We talk with a lot of CEOs that are angling their companies to be an attractive corporate acquisition. Regardless of industry, here are 5 key attributes that corporations look for when acquiring a company. This is by no means a comprehensive checklist of what a company needs to achieve to be acquired, however it should offer you some insight into how the merger and acquisition departments of major corporations view acquisition targets and how you can incorporate this knowledge into your business planning.
The company value and acquisition price will vary based on which of these attributes a company possesses and how they can be leveraged by the buyer. The stronger your company is in each of these areas, the more valuable your company will be.
Top 5 attributes corporations look for in acquisition targets
- Engaged customer/user base
- Brand recognition
- Profitability and cash flow:
- Product, content, or intellectual property (IP)
1. Engaged customer/user base
Every business needs customers, and it often makes financial sense to acquire new customers by means of a business acquisition. In today’s metric driven marketing world, it’s fairly straightforward for a company to calculate the price of acquisition of a new customer (ex: cost and success of Google, Facebook, or email, campaigns). Understanding what your customers are worth to your bottom line, and what they are worth to the company making the acquisition is the key to determining a fair purchase price. Note that the monetary value of a customer to your business will likely be different from the value of the same customer to the purchasing company, as they may have a larger portfolio of services and goods and different revenue models that they can leverage to bring in even more revenue from each customer. In technology acquisitions, the key word when talking about customers is engagement. The value and stickiness (i.e. loyalty) of your product to a customer goes up the more engaged they are engaged with your product. A customer that uses your product daily is often more valuable that one who uses your product weekly, monthly, etc.
2. Brand strength
This one is self explanatory. Some brands are so strong that the mere mention of them conveys specific attributes: quality, great taste, reliability, etc. The strength of the brand is closely tied to other attributes in this list.
3. Profitability and cash flow
As the saying goes, cash is king and corporations are looking for ways to increase their profitability and cash flow. Cash is the most straightforward way a company value can be set, usually at a multiple of revenue, with the multiple determined depending on profitability and future growth potential. Even if your business does not have any of the other attributes in this list, if you’re consistently making money and will continue to do so for the foreseeable future, for the right price, your company will be a strong acquisition target.

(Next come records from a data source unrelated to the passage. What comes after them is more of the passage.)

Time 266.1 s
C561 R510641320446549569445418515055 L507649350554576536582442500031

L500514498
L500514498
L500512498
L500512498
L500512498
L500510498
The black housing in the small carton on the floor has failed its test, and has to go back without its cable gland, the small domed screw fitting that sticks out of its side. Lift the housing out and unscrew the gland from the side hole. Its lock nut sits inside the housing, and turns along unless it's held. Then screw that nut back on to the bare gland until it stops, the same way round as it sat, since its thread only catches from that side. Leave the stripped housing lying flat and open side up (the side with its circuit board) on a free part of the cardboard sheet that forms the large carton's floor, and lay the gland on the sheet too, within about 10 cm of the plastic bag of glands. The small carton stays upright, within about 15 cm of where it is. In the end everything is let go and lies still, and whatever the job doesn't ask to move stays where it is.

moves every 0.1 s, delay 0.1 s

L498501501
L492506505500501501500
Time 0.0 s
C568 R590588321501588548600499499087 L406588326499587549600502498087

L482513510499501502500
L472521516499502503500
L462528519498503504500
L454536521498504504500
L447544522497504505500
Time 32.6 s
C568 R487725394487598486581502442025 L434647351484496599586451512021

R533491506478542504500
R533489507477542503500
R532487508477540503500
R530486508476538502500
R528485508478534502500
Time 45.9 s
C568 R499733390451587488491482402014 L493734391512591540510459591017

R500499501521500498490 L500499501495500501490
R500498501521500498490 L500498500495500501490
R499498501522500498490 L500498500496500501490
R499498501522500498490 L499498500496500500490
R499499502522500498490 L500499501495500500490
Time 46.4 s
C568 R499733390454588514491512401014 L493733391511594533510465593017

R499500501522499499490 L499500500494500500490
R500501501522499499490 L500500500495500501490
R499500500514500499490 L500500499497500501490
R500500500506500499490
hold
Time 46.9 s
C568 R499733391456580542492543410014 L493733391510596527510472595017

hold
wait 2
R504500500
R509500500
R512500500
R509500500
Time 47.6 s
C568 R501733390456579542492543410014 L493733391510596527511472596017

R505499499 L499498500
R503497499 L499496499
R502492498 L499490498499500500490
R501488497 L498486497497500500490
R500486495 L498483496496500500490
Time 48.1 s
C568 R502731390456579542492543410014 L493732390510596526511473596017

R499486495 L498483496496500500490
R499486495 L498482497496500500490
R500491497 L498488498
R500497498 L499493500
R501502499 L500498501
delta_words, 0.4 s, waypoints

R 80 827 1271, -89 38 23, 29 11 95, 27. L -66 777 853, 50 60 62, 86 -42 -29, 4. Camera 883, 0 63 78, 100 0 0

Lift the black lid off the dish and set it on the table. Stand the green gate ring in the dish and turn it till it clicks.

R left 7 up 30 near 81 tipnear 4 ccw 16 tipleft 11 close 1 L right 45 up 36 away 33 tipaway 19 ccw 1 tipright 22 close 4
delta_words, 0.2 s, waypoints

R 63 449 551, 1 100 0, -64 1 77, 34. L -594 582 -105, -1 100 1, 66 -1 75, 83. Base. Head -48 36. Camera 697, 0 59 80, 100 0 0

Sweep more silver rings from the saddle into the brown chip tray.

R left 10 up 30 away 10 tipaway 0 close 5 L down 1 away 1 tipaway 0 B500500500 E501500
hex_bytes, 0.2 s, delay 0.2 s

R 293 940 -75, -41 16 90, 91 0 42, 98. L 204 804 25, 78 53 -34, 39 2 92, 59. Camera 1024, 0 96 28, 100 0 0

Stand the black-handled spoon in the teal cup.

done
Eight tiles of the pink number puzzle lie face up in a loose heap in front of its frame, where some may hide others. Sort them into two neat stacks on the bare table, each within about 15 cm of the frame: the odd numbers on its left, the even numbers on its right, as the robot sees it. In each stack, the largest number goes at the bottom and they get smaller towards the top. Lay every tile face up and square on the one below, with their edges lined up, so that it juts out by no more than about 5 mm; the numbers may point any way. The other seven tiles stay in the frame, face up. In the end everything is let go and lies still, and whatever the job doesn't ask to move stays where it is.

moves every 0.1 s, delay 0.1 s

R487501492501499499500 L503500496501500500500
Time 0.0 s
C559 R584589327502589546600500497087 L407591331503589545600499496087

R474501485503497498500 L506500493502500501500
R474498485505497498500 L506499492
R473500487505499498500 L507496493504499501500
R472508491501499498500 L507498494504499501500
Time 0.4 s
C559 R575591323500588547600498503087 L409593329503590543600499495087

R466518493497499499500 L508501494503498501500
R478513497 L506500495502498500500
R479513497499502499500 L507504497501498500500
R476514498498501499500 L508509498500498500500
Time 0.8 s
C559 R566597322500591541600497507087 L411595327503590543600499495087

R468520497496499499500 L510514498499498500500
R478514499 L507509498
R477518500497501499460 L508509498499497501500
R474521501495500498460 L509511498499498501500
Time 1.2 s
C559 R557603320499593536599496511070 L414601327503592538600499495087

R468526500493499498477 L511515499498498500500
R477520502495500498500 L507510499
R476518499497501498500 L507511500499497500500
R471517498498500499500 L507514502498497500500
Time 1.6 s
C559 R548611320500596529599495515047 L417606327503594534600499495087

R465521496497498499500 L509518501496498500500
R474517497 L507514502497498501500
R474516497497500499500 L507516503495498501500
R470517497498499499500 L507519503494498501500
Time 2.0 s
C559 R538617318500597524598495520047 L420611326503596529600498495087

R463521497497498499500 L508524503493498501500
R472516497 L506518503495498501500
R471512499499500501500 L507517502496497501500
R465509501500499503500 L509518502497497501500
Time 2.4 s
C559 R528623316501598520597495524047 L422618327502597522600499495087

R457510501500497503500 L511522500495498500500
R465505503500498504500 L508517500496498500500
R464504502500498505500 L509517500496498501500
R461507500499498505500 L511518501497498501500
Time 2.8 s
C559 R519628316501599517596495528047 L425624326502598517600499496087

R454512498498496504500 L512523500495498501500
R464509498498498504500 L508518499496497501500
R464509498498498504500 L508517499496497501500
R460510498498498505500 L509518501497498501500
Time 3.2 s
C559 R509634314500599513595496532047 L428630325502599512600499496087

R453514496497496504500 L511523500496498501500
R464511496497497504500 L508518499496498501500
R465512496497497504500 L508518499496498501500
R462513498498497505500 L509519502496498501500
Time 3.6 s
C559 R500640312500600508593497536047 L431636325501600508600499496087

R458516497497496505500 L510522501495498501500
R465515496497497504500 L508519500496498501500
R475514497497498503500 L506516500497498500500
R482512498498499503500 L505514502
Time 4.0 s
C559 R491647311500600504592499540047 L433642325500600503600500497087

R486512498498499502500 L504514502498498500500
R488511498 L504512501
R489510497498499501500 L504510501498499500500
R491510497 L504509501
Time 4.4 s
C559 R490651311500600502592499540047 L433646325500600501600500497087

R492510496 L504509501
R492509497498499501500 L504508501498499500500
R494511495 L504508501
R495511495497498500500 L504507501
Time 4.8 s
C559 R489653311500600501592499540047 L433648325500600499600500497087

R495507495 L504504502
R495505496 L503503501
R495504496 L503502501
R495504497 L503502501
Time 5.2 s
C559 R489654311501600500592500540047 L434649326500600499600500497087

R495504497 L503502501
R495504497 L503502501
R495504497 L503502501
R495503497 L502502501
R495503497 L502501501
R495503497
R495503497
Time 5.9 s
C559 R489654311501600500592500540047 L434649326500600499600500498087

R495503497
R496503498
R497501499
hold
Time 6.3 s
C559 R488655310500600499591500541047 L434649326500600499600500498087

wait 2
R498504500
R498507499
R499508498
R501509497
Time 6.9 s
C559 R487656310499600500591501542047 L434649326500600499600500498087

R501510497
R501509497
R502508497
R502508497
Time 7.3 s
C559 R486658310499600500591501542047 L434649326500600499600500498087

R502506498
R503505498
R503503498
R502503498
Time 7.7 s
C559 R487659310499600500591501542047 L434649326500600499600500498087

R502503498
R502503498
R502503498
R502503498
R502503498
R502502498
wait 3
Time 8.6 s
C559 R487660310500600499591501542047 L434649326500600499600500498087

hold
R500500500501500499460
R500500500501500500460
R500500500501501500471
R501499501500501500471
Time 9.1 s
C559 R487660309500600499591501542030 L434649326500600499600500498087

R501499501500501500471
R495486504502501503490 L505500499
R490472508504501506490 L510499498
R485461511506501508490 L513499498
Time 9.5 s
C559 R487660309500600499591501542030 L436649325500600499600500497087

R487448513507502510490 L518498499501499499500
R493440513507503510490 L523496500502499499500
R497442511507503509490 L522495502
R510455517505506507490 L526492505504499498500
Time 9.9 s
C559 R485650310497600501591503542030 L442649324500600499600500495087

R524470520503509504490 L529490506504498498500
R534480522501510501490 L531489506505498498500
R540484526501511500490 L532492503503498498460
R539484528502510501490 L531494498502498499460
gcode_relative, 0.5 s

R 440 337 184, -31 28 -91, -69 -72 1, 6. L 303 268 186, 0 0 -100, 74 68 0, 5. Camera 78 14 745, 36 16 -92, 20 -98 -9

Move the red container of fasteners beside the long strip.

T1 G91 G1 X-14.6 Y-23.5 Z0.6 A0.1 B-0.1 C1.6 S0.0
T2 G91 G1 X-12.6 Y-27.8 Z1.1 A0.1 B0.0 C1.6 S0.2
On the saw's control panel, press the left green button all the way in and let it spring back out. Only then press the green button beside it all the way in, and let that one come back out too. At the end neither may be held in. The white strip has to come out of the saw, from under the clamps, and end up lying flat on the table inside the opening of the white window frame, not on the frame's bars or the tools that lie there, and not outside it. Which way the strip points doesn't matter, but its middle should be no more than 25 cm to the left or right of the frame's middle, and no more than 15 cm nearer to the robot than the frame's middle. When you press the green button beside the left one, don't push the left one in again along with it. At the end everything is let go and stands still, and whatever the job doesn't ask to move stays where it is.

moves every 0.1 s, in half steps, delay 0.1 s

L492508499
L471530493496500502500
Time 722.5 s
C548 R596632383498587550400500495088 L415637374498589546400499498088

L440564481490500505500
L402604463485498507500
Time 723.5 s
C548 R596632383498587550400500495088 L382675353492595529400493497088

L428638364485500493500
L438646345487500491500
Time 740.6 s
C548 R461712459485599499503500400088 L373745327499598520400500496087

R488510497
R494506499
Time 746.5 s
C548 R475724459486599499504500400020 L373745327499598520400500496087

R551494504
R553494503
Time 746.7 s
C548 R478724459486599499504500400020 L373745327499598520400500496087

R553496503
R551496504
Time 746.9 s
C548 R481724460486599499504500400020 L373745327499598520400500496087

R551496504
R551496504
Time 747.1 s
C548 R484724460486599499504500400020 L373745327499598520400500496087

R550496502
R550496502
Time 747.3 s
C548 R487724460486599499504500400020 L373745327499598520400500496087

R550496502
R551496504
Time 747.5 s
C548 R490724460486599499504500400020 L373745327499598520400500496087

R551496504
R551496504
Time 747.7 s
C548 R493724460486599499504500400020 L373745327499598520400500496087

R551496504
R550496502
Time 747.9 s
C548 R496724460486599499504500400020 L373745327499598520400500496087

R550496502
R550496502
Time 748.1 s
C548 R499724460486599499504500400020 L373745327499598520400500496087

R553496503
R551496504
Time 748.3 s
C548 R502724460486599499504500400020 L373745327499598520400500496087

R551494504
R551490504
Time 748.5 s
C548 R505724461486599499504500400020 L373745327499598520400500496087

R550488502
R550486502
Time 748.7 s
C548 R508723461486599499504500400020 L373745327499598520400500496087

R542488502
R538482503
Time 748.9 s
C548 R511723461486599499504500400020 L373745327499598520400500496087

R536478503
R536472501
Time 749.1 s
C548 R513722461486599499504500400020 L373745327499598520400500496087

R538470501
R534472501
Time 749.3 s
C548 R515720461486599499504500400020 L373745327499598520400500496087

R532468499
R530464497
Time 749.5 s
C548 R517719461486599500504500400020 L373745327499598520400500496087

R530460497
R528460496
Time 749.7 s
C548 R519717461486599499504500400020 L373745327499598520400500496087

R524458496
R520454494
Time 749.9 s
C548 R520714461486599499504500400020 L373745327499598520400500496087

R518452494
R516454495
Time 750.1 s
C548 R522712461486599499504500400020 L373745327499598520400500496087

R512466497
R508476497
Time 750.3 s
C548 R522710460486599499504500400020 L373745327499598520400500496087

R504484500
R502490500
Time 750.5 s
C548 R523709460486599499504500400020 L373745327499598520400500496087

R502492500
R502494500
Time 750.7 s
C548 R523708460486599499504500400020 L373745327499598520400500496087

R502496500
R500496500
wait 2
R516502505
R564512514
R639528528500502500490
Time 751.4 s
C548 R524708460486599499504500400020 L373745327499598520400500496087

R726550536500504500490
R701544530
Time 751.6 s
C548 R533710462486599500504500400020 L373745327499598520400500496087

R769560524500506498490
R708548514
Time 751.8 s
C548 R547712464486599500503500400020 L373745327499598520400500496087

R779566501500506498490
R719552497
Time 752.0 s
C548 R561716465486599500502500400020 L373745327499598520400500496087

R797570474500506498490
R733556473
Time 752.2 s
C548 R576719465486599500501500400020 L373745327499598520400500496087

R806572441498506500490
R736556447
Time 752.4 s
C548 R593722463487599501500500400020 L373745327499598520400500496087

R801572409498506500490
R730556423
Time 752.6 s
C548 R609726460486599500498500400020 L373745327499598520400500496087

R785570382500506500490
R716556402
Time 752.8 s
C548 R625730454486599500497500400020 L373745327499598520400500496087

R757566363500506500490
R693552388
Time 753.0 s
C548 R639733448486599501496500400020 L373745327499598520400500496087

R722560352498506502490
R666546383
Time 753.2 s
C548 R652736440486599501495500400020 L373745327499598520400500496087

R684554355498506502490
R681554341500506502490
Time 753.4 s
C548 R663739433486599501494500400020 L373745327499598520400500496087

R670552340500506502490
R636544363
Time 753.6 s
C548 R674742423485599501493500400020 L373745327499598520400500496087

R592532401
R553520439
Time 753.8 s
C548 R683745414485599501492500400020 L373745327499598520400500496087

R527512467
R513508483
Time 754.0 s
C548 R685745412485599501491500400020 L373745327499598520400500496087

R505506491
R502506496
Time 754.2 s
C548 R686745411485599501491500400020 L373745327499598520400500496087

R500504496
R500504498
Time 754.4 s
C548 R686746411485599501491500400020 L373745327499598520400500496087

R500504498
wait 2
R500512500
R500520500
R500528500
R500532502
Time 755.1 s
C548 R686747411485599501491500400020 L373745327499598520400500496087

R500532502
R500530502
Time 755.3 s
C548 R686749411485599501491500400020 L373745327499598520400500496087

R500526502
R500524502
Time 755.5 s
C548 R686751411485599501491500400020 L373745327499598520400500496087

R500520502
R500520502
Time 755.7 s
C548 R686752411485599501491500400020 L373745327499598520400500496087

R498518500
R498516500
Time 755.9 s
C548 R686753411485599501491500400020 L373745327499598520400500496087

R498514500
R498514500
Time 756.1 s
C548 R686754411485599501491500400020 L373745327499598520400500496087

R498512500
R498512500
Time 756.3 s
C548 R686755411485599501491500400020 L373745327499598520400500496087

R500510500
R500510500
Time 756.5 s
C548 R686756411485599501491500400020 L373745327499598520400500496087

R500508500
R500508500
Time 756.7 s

4. Content, product, or intellectual property
Owning the patent(s) on a desirable technology, have a large collection or propriety content, or have years of R&D put into a product that another company will need to spend money and time developing, will make your company a strong acquisition target to the right company. This can come in the form of a company buying a competitor or a larger company looking to broaden it’s portfolio and acquiring a company with an existing product or IP the the new area it wishes to enter. The acquisition will allow the buyer to forego years of R&D and cost and enter the market with a head start. In the case of purchasing an existing product and/or R&D unit, corporations will look beyond the product and evaluate the cost of integrating the acquisition into their existing processes and systems. This is particularly important for tech companies, where the cost of software integration can make or break a deal.
Talent is a common acquisition reason of small companies in the technology sector. In this case, a larger company would acquire a smaller company (generally in the order of 1-5 people, but it really can be any size) in order to secure the employment of one, several or all of the existing employees. The acquisition would be contingent on the employees signing on with the new company for a specified period of time, with payout incentives at specific times, often on the year anniversary mark (or later). If they leave before that milestone, they don’t earn their payout.